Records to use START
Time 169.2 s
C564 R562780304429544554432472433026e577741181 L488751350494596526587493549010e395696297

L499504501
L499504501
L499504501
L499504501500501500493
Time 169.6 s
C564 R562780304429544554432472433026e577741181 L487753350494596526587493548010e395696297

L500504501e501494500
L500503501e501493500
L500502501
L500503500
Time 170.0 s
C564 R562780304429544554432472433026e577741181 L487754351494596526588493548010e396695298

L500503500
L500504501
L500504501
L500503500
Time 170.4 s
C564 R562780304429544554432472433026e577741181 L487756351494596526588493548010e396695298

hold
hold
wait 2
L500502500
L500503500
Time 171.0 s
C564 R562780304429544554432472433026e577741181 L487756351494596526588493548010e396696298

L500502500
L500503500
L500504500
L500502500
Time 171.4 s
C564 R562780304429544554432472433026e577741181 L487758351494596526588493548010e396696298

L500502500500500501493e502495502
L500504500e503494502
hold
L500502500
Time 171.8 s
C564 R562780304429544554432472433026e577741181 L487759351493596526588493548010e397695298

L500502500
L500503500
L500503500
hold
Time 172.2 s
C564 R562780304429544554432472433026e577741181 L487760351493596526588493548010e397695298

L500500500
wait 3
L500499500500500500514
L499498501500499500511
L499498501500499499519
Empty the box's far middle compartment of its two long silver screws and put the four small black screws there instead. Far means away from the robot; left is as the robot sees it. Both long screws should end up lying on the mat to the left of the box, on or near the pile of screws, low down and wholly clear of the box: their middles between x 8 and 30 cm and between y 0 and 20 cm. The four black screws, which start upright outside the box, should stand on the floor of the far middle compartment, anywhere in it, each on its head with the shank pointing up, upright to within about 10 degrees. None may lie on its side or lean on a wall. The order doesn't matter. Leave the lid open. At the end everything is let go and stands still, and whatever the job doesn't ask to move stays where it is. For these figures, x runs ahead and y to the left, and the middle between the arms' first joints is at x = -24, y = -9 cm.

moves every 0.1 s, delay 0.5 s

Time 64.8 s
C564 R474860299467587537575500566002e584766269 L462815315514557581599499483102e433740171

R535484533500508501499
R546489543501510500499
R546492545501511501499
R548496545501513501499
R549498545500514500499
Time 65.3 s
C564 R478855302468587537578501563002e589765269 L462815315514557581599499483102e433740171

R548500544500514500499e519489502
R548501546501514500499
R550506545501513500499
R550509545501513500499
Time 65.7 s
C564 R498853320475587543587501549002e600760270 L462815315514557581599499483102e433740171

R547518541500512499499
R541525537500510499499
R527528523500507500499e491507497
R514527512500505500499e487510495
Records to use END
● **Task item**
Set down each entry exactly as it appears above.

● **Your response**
Time 169.2 s
C564 R562780304429544554432472433026e577741181 L488751350494596526587493549010e395696297

L499504501
L499504501
L499504501
L499504501500501500493
Time 169.6 s
C564 R562780304429544554432472433026e577741181 L487753350494596526587493548010e395696297

L500504501e501494500
L500503501e501493500
L500502501
L500503500
Time 170.0 s
C564 R562780304429544554432472433026e577741181 L487754351494596526588493548010e396695298

L500503500
L500504501
L500504501
L500503500
Time 170.4 s
C564 R562780304429544554432472433026e577741181 L487756351494596526588493548010e396695298

hold
hold
wait 2
L500502500
L500503500
Time 171.0 s
C564 R562780304429544554432472433026e577741181 L487756351494596526588493548010e396696298

L500502500
L500503500
L500504500
L500502500
Time 171.4 s
C564 R562780304429544554432472433026e577741181 L487758351494596526588493548010e396696298

L500502500500500501493e502495502
L500504500e503494502
hold
L500502500
Time 171.8 s
C564 R562780304429544554432472433026e577741181 L487759351493596526588493548010e397695298

L500502500
L500503500
L500503500
hold
Time 172.2 s
C564 R562780304429544554432472433026e577741181 L487760351493596526588493548010e397695298

L500500500
wait 3
L500499500500500500514
L499498501500499500511
L499498501500499499519
Empty the box's far middle compartment of its two long silver screws and put the four small black screws there instead. Far means away from the robot; left is as the robot sees it. Both long screws should end up lying on the mat to the left of the box, on or near the pile of screws, low down and wholly clear of the box: their middles between x 8 and 30 cm and between y 0 and 20 cm. The four black screws, which start upright outside the box, should stand on the floor of the far middle compartment, anywhere in it, each on its head with the shank pointing up, upright to within about 10 degrees. None may lie on its side or lean on a wall. The order doesn't matter. Leave the lid open. At the end everything is let go and stands still, and whatever the job doesn't ask to move stays where it is. For these figures, x runs ahead and y to the left, and the middle between the arms' first joints is at x = -24, y = -9 cm.

moves every 0.1 s, delay 0.5 s

Time 64.8 s
C564 R474860299467587537575500566002e584766269 L462815315514557581599499483102e433740171

R535484533500508501499
R546489543501510500499
R546492545501511501499
R548496545501513501499
R549498545500514500499
Time 65.3 s
C564 R478855302468587537578501563002e589765269 L462815315514557581599499483102e433740171

R548500544500514500499e519489502
R548501546501514500499
R550506545501513500499
R550509545501513500499
Time 65.7 s
C564 R498853320475587543587501549002e600760270 L462815315514557581599499483102e433740171

R547518541500512499499
R541525537500510499499
R527528523500507500499e491507497
R514527512500505500499e487510495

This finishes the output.